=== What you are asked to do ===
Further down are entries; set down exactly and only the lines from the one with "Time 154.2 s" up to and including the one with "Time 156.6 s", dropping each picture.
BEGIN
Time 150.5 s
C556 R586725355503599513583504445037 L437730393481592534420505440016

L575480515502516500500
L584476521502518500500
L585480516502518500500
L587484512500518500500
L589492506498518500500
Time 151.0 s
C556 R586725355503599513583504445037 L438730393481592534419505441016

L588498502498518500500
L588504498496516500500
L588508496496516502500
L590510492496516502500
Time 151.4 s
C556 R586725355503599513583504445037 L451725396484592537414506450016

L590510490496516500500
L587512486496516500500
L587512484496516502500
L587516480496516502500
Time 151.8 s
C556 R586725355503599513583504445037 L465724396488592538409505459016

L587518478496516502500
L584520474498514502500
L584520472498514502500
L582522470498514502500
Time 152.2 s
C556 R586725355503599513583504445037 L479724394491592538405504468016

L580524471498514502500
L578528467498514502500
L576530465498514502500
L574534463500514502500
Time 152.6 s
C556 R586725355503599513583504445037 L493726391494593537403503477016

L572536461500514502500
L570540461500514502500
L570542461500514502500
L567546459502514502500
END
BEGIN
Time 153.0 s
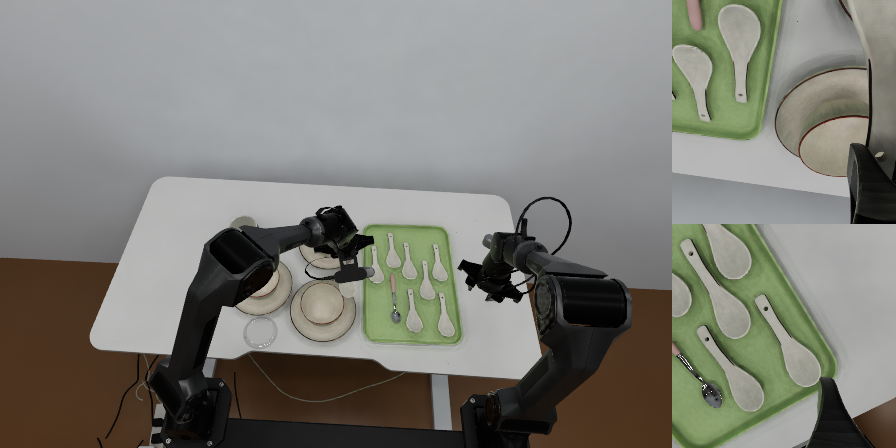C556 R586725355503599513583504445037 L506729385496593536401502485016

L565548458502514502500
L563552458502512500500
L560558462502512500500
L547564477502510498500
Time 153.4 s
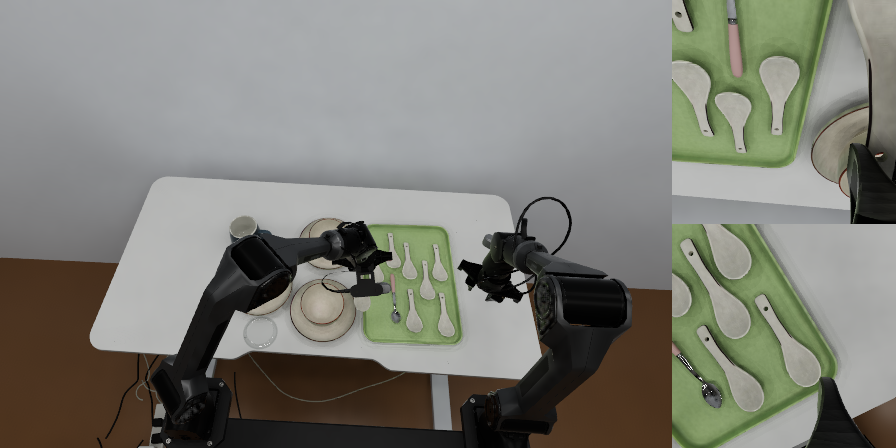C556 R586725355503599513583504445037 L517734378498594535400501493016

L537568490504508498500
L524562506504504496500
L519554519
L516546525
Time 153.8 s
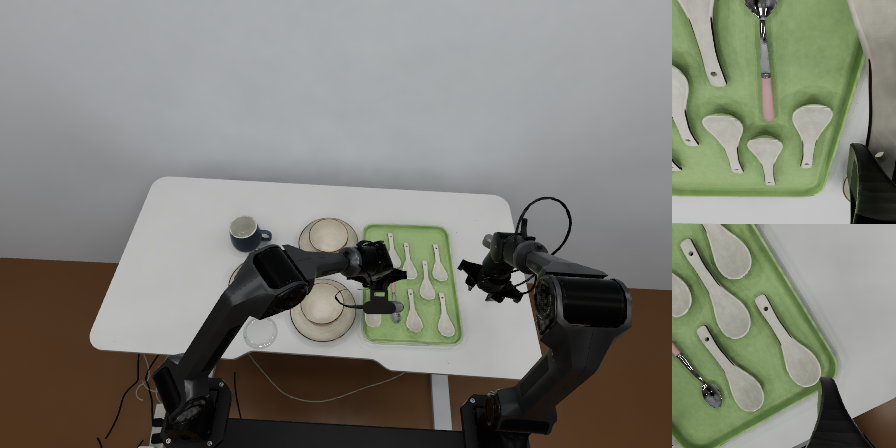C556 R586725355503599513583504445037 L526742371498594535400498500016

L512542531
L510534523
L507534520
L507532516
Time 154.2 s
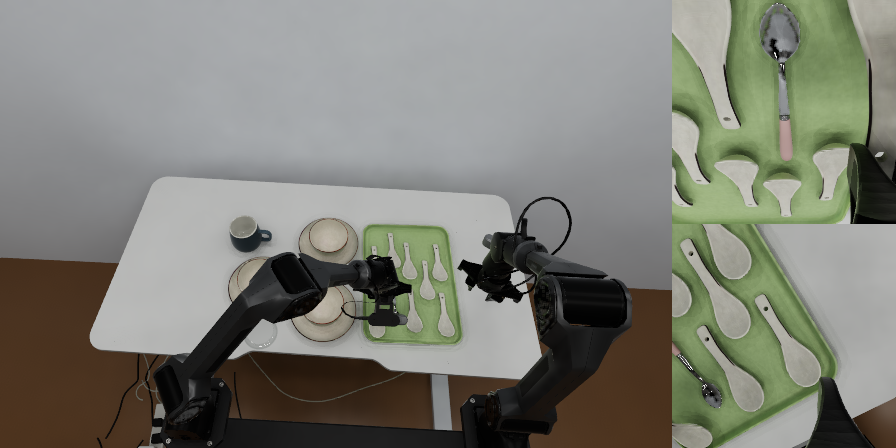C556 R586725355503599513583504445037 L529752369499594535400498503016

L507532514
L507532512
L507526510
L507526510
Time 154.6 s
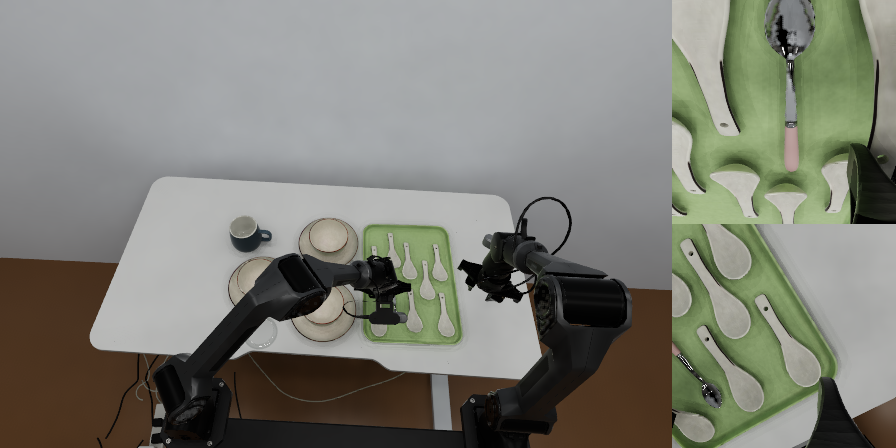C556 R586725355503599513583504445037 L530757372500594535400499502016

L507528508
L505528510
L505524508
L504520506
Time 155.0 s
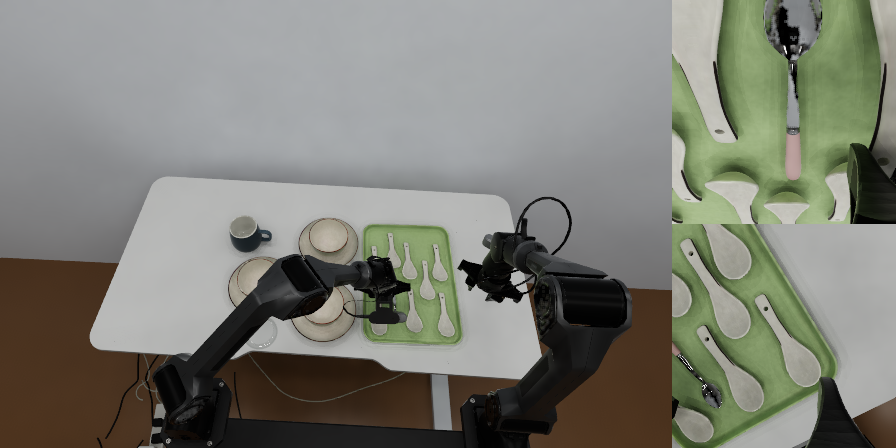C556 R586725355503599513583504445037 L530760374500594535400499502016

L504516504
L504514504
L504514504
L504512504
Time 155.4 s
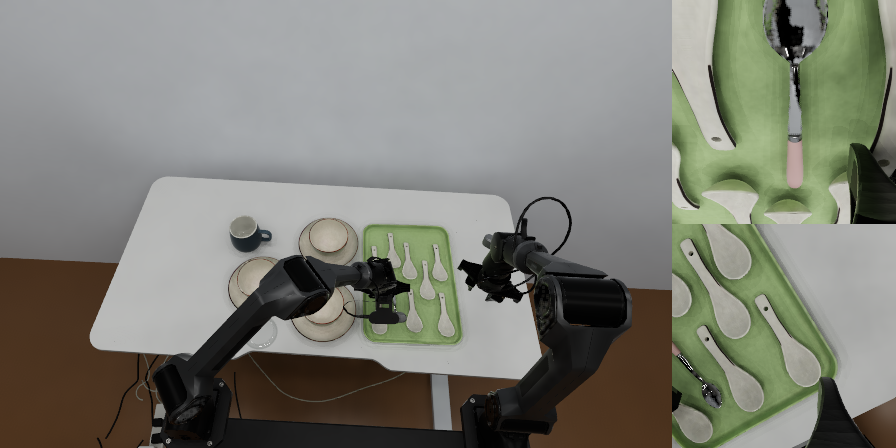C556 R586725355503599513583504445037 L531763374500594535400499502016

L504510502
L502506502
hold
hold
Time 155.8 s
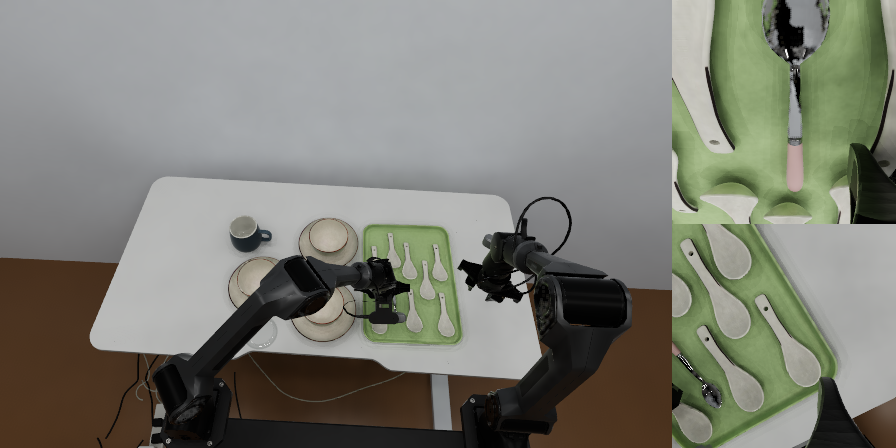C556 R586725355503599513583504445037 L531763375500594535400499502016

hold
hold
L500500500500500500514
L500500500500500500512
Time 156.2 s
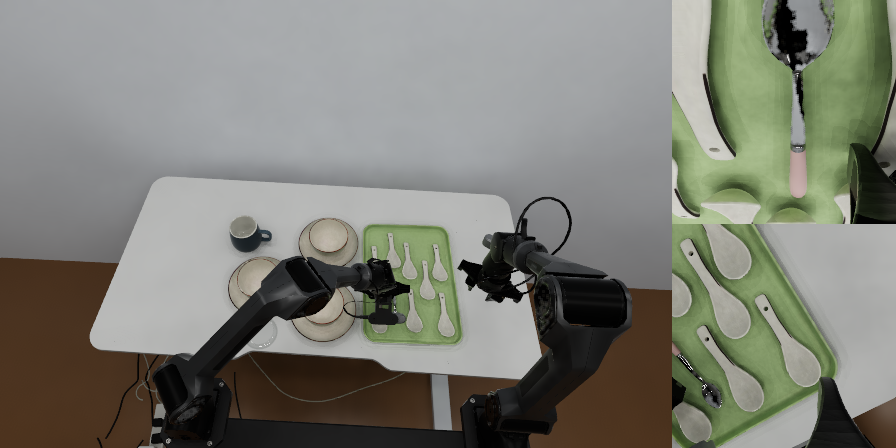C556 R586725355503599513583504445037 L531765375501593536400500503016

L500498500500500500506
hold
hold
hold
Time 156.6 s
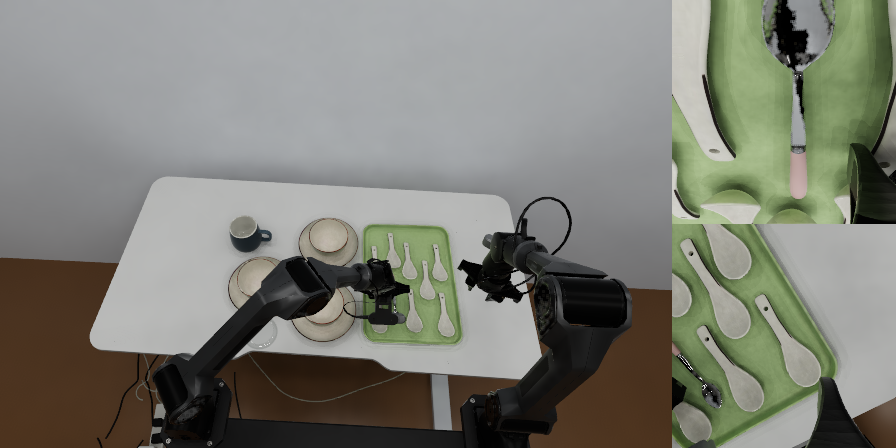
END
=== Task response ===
Time 154.2 s
C556 R586725355503599513583504445037 L529752369499594535400498503016

L507532514
L507532512
L507526510
L507526510
Time 154.6 s
C556 R586725355503599513583504445037 L530757372500594535400499502016

L507528508
L505528510
L505524508
L504520506
Time 155.0 s
C556 R586725355503599513583504445037 L530760374500594535400499502016

L504516504
L504514504
L504514504
L504512504
Time 155.4 s
C556 R586725355503599513583504445037 L531763374500594535400499502016

L504510502
L502506502
hold
hold
Time 155.8 s
C556 R586725355503599513583504445037 L531763375500594535400499502016

hold
hold
L500500500500500500514
L500500500500500500512
Time 156.2 s
C556 R586725355503599513583504445037 L531765375501593536400500503016

L500498500500500500506
hold
hold
hold
Time 156.6 s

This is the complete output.